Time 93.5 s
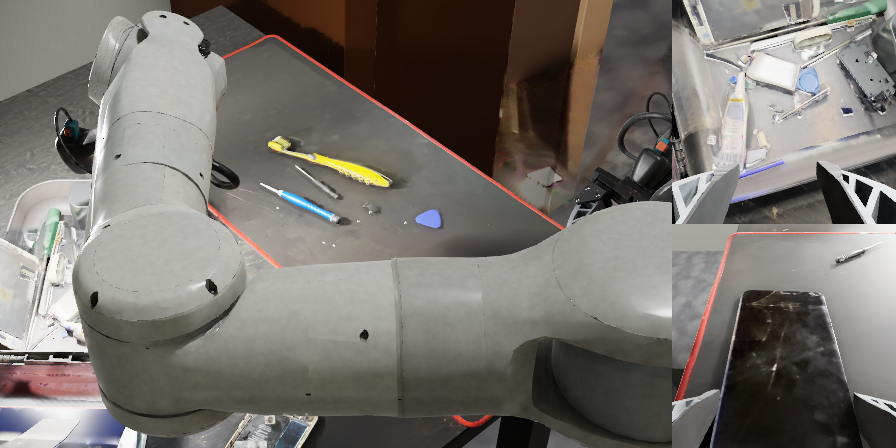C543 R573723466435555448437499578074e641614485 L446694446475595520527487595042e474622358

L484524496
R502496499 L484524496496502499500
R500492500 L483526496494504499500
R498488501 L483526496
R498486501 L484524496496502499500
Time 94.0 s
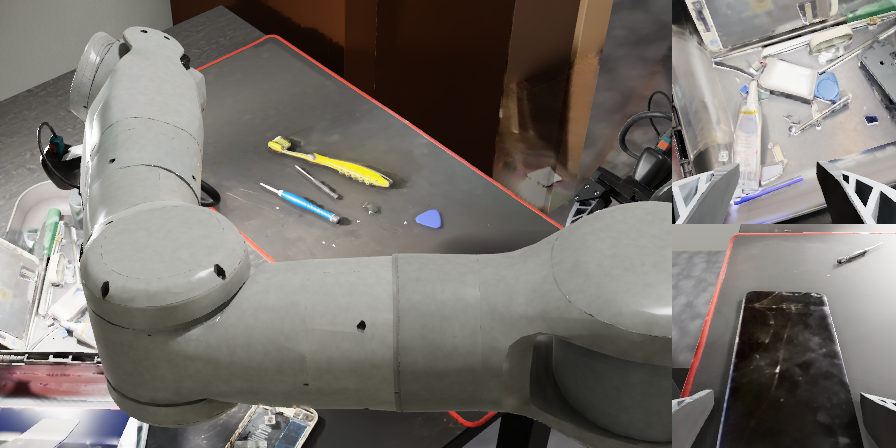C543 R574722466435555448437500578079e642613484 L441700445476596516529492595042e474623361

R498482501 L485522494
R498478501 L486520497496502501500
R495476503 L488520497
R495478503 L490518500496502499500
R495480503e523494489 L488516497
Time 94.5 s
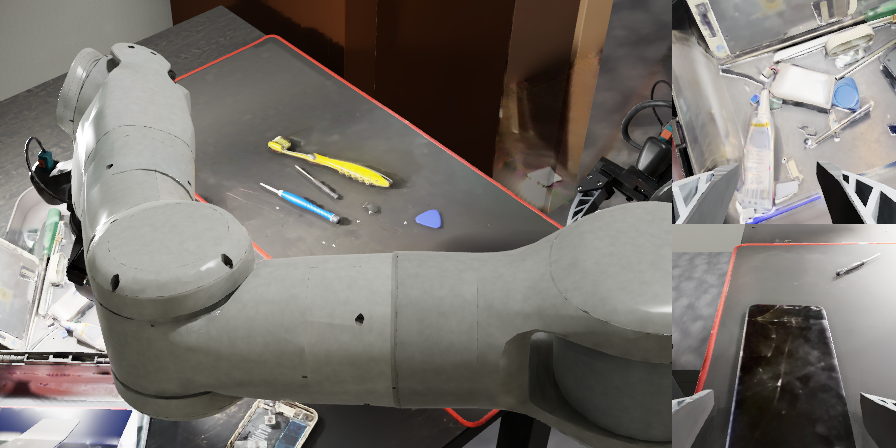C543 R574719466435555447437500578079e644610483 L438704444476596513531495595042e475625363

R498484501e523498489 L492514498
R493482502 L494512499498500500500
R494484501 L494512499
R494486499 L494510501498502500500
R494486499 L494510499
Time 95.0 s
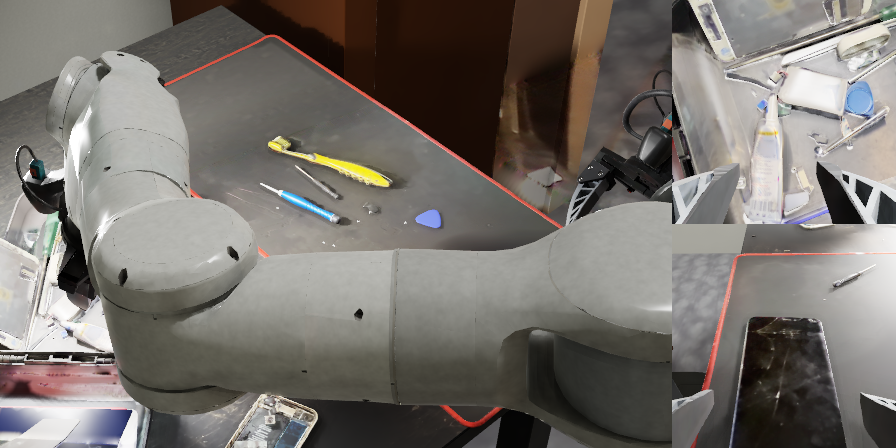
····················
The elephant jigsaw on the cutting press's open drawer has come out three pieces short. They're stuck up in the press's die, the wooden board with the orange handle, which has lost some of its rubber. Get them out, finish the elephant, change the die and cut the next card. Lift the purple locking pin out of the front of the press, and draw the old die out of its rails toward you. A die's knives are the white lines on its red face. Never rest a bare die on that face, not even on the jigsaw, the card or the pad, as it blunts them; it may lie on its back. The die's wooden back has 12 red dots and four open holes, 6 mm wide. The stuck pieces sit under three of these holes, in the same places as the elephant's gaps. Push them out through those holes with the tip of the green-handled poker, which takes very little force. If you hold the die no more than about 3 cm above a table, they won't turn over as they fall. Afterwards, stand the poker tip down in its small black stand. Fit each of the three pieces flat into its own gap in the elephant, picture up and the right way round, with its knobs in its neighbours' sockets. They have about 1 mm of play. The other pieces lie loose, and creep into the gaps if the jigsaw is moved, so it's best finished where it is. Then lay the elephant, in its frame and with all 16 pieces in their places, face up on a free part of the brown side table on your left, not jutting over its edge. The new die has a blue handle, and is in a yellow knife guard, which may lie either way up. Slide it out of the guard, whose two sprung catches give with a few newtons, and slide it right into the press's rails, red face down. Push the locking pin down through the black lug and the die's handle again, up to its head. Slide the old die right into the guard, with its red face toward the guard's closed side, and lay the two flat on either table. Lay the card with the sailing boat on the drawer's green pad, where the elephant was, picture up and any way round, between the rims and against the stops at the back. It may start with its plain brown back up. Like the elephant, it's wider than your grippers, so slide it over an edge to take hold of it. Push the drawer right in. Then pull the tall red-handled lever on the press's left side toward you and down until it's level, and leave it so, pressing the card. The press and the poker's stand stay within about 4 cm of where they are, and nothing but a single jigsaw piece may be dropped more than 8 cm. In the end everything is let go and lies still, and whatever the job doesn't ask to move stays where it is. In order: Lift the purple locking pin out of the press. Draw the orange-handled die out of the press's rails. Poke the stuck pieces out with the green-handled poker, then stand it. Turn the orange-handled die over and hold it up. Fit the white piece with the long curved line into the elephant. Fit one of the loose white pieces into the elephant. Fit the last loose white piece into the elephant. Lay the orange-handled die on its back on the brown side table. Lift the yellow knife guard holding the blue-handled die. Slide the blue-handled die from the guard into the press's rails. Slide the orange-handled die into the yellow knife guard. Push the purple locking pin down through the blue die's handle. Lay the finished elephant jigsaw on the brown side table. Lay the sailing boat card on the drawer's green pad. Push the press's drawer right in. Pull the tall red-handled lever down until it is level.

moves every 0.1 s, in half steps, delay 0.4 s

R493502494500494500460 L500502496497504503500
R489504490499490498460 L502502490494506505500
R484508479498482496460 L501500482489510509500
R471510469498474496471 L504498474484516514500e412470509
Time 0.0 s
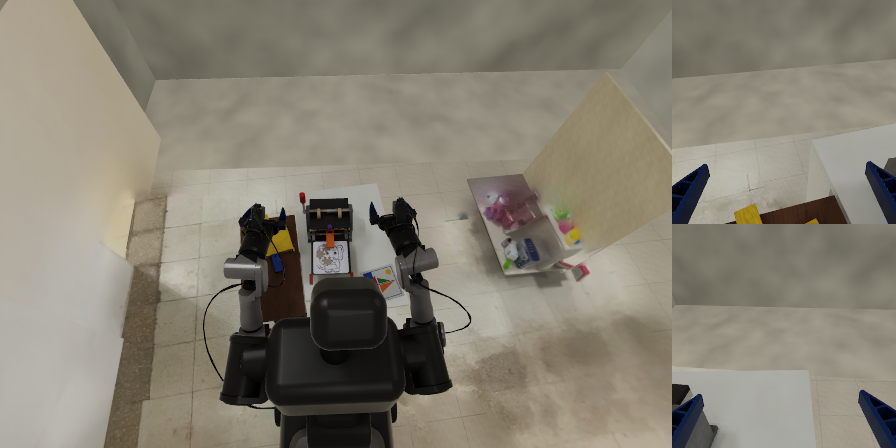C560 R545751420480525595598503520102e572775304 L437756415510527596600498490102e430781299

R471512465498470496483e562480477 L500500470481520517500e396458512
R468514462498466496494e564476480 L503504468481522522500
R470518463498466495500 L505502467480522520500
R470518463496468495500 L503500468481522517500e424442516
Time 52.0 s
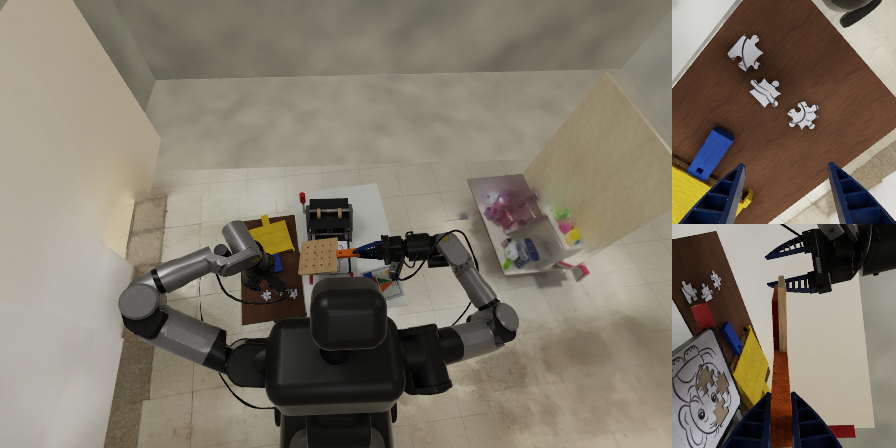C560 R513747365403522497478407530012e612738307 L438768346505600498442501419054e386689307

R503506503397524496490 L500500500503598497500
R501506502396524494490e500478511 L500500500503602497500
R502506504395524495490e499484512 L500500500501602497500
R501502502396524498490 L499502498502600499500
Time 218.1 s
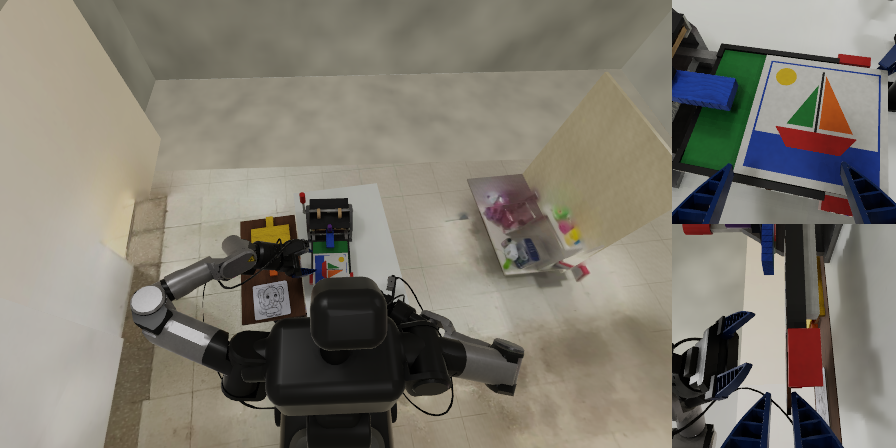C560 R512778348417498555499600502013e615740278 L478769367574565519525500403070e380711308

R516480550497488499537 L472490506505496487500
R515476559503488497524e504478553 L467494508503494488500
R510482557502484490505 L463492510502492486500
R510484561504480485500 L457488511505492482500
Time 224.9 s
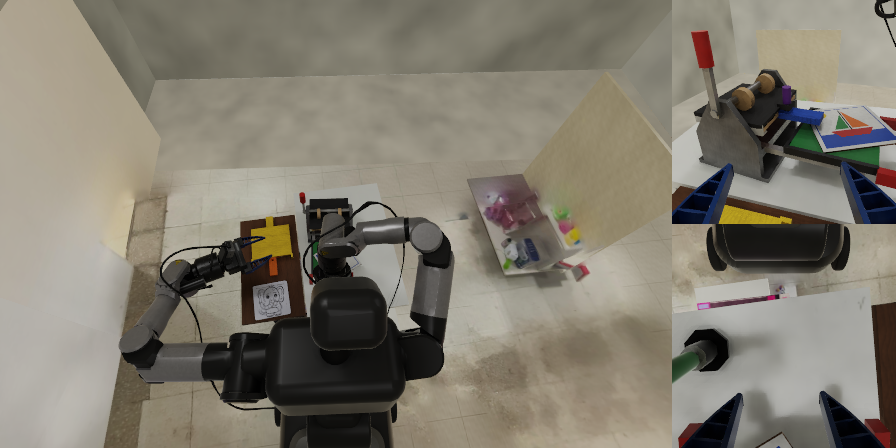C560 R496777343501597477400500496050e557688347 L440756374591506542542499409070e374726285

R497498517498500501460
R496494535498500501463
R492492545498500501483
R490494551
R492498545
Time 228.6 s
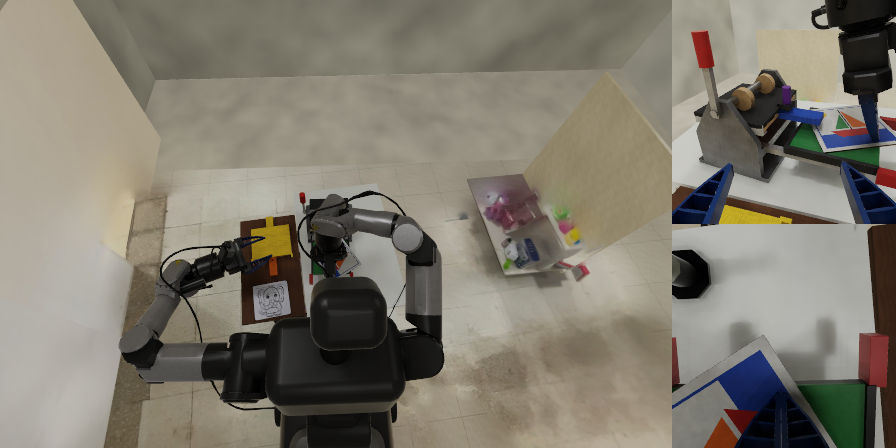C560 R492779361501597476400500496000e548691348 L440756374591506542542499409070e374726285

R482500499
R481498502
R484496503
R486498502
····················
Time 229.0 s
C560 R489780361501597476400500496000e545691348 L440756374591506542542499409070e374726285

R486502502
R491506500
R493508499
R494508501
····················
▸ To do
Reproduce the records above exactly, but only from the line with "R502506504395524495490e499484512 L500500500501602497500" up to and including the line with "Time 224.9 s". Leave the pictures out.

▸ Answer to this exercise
R502506504395524495490e499484512 L500500500501602497500
R501502502396524498490 L499502498502600499500
Time 218.1 s
C560 R512778348417498555499600502013e615740278 L478769367574565519525500403070e380711308

R516480550497488499537 L472490506505496487500
R515476559503488497524e504478553 L467494508503494488500
R510482557502484490505 L463492510502492486500
R510484561504480485500 L457488511505492482500
Time 224.9 s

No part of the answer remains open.